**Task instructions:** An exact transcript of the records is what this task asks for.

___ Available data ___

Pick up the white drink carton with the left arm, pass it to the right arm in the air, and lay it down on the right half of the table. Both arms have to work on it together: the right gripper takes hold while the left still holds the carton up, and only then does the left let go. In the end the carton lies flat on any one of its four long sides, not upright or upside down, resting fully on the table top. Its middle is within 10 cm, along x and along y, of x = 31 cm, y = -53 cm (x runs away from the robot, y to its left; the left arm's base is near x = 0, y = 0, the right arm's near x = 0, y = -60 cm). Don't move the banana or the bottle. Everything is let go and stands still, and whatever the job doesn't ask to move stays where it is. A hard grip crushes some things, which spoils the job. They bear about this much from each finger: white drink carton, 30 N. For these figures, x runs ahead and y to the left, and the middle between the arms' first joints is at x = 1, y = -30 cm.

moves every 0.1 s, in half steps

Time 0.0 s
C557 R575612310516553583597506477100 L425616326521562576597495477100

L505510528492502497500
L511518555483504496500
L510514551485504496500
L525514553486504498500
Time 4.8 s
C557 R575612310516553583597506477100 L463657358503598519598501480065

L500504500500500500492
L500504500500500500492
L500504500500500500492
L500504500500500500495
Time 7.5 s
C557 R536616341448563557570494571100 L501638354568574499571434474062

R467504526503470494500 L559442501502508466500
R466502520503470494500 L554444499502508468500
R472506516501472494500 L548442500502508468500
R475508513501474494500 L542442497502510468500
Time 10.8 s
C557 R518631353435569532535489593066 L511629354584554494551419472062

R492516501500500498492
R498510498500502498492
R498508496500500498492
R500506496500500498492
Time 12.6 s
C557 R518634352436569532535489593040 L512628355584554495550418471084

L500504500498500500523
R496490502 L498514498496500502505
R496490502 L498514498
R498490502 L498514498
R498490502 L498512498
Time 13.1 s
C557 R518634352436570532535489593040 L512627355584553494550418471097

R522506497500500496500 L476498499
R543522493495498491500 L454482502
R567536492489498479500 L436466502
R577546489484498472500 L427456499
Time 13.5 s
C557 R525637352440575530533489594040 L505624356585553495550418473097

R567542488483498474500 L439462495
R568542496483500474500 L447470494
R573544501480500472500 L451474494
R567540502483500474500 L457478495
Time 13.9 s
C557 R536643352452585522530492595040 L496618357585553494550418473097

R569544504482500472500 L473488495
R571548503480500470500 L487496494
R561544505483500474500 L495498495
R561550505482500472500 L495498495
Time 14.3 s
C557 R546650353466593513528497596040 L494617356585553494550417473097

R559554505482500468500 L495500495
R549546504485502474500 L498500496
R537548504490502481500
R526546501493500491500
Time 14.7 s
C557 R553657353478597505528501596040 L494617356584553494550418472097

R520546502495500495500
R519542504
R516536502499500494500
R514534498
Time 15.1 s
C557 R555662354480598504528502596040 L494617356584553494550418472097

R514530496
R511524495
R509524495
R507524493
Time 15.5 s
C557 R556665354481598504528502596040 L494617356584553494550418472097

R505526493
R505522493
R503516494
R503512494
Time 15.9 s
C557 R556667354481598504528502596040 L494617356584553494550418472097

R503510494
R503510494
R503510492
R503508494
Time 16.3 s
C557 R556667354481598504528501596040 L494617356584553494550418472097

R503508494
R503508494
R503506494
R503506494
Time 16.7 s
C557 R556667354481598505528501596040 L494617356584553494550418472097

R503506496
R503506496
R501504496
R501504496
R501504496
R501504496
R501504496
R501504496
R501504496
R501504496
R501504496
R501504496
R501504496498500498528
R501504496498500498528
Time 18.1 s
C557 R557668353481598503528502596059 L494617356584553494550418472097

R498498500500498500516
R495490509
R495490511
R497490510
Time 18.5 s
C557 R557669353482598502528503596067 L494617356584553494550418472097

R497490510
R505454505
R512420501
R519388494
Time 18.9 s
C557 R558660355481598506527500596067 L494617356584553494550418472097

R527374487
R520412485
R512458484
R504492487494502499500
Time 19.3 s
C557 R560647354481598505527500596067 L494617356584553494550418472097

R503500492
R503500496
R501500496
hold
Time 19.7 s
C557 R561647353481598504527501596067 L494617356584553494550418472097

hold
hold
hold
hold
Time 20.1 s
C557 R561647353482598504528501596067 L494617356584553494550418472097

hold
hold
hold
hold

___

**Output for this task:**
Pick up the white drink carton with the left arm, pass it to the right arm in the air, and lay it down on the right half of the table. Both arms have to work on it together: the right gripper takes hold while the left still holds the carton up, and only then does the left let go. In the end the carton lies flat on any one of its four long sides, not upright or upside down, resting fully on the table top. Its middle is within 10 cm, along x and along y, of x = 31 cm, y = -53 cm (x runs away from the robot, y to its left; the left arm's base is near x = 0, y = 0, the right arm's near x = 0, y = -60 cm). Don't move the banana or the bottle. Everything is let go and stands still, and whatever the job doesn't ask to move stays where it is. A hard grip crushes some things, which spoils the job. They bear about this much from each finger: white drink carton, 30 N. For these figures, x runs ahead and y to the left, and the middle between the arms' first joints is at x = 1, y = -30 cm.

moves every 0.1 s, in half steps

Time 0.0 s
C557 R575612310516553583597506477100 L425616326521562576597495477100

L505510528492502497500
L511518555483504496500
L510514551485504496500
L525514553486504498500
Time 4.8 s
C557 R575612310516553583597506477100 L463657358503598519598501480065

L500504500500500500492
L500504500500500500492
L500504500500500500492
L500504500500500500495
Time 7.5 s
C557 R536616341448563557570494571100 L501638354568574499571434474062

R467504526503470494500 L559442501502508466500
R466502520503470494500 L554444499502508468500
R472506516501472494500 L548442500502508468500
R475508513501474494500 L542442497502510468500
Time 10.8 s
C557 R518631353435569532535489593066 L511629354584554494551419472062

R492516501500500498492
R498510498500502498492
R498508496500500498492
R500506496500500498492
Time 12.6 s
C557 R518634352436569532535489593040 L512628355584554495550418471084

L500504500498500500523
R496490502 L498514498496500502505
R496490502 L498514498
R498490502 L498514498
R498490502 L498512498
Time 13.1 s
C557 R518634352436570532535489593040 L512627355584553494550418471097

R522506497500500496500 L476498499
R543522493495498491500 L454482502
R567536492489498479500 L436466502
R577546489484498472500 L427456499
Time 13.5 s
C557 R525637352440575530533489594040 L505624356585553495550418473097

R567542488483498474500 L439462495
R568542496483500474500 L447470494
R573544501480500472500 L451474494
R567540502483500474500 L457478495
Time 13.9 s
C557 R536643352452585522530492595040 L496618357585553494550418473097

R569544504482500472500 L473488495
R571548503480500470500 L487496494
R561544505483500474500 L495498495
R561550505482500472500 L495498495
Time 14.3 s
C557 R546650353466593513528497596040 L494617356585553494550417473097

R559554505482500468500 L495500495
R549546504485502474500 L498500496
R537548504490502481500
R526546501493500491500
Time 14.7 s
C557 R553657353478597505528501596040 L494617356584553494550418472097

R520546502495500495500
R519542504
R516536502499500494500
R514534498
Time 15.1 s
C557 R555662354480598504528502596040 L494617356584553494550418472097

R514530496
R511524495
R509524495
R507524493
Time 15.5 s
C557 R556665354481598504528502596040 L494617356584553494550418472097

R505526493
R505522493
R503516494
R503512494
Time 15.9 s
C557 R556667354481598504528502596040 L494617356584553494550418472097

R503510494
R503510494
R503510492
R503508494
Time 16.3 s
C557 R556667354481598504528501596040 L494617356584553494550418472097

R503508494
R503508494
R503506494
R503506494
Time 16.7 s
C557 R556667354481598505528501596040 L494617356584553494550418472097

R503506496
R503506496
R501504496
R501504496
R501504496
R501504496
R501504496
R501504496
R501504496
R501504496
R501504496
R501504496
R501504496498500498528
R501504496498500498528
Time 18.1 s
C557 R557668353481598503528502596059 L494617356584553494550418472097

R498498500500498500516
R495490509
R495490511
R497490510
Time 18.5 s
C557 R557669353482598502528503596067 L494617356584553494550418472097

R497490510
R505454505
R512420501
R519388494
Time 18.9 s
C557 R558660355481598506527500596067 L494617356584553494550418472097

R527374487
R520412485
R512458484
R504492487494502499500
Time 19.3 s
C557 R560647354481598505527500596067 L494617356584553494550418472097

R503500492
R503500496
R501500496
hold
Time 19.7 s
C557 R561647353481598504527501596067 L494617356584553494550418472097

hold
hold
hold
hold
Time 20.1 s
C557 R561647353482598504528501596067 L494617356584553494550418472097

hold
hold
hold
hold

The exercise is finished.